The Marcoses accumulated around $658 million during their time in power, according to Supreme Court findings in 2003. There were over 3,200 casualties of the Marcos regime, while over 70,000 dissidents were thrown in jail during Marcos’ reign. The family continues to deny any wrongdoing. The Marcoses and their critics accuse each other of historical revisionism.
Bongbong’s bold claims about his father ushering in modernity is the kind of rhetoric that speaks to a specific set of voters. It sparks debate on whether or not the Philippines was actually economically well off during the Marcos period and, for those who look back with warm nostalgia, it persuades some to think that a degree of violation of human rights may be necessary to achieve progress. This is a narrative not unlike those peddled by many of Duterte’s supporters.
In truth, however, the Philippine GDP dropped dramatically in the last two years of Marcos’ term. Several pet infrastructure projects were abandoned, such as the Bataan Nuclear Power Plant. Moreover, the debt accumulated during the Marcos period, eventually totaling 470 billion Philippine pesos, four times larger than the entire national budget during the last year of his rule. The economy was driven to shambles and the plundering didn’t stop, only helped along with the collapse.
Bongbong has more than just defended his father’s legacy, but built his career on a desire to repeat it. Both father and son were congressmen, then senators, before running for the top post in the country. If Bongbong’s recent public appearances are to any indication, his current platform is one of returning the Philippines to an illusion of its former glories. In a sense, his electoral pitch is “Make the Philippines Great Again.”
Opposition forces are wary of a Duterte-Marcos tandem for the upcoming election, whatever shape or form that may take: Bongbong with a Duterte as his running mate, or even the two camps mutually supporting each other’s efforts. At the moment, the landscape of presidential candidates is still unpredictable, with the president himself making surprise turns left and right. First, Duterte said he’d make a run for the vice presidential spot,which in the Philippines is elected separately from the president, retaining his presence in the executive suite like Marcos did. Next, he said he’s retiring from politics, and his ally and long-time aide, Christopher “Bong” Go, will take his place. In a statement, Go said “I intend to continue the great programs and genuine change that began with President Duterte.” Sara Duterte, the president’s daughter and current mayor of Davao City, could be Go’s running mate.
It’s all still up in the air.
Both Go and Sara share the same political drive of the elder Duterte to round up and eliminate all of their political rivals while beefing up the presence of the armed forces in the process.

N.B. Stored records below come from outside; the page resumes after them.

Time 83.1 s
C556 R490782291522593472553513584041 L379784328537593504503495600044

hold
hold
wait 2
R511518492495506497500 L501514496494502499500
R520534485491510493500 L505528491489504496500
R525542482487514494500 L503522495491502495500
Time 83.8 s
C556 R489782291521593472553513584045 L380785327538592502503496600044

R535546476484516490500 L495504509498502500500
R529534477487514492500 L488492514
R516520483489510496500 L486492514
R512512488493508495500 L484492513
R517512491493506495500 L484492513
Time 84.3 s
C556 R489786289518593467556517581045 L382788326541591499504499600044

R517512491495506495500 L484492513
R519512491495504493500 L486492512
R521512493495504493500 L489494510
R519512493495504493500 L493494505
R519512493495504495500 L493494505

Renato Reyes Jr., secretary general of the broad opposition umbrella group Bayan (People), said, “The Duterte-Marcos tandem is the gravest, most dangerous threat to the democratic aspirations of the Filipino people. It is intended to cover-up systemic plunder and legitimize gross human rights violations. We cannot let it succeed. We must do all we can to prevent this tandem-of-doom from happening. All democratic forces must come together and exert the greatest effort to prevent a Duterte dynasty or a Marcos restoration in Malacanang Palace. This has become a matter of national survival.”
Whatever the combination, the prospect of both Bongbong and a Duterte-backed candidate making a dash to lord over the country for the next six years can have terrifying consequences for the Philippines. Either the state is thrust into an unwanted martial law throwback, or it faces more of the same creeping authoritarianism, which now isn’t far off from all-out state dominion.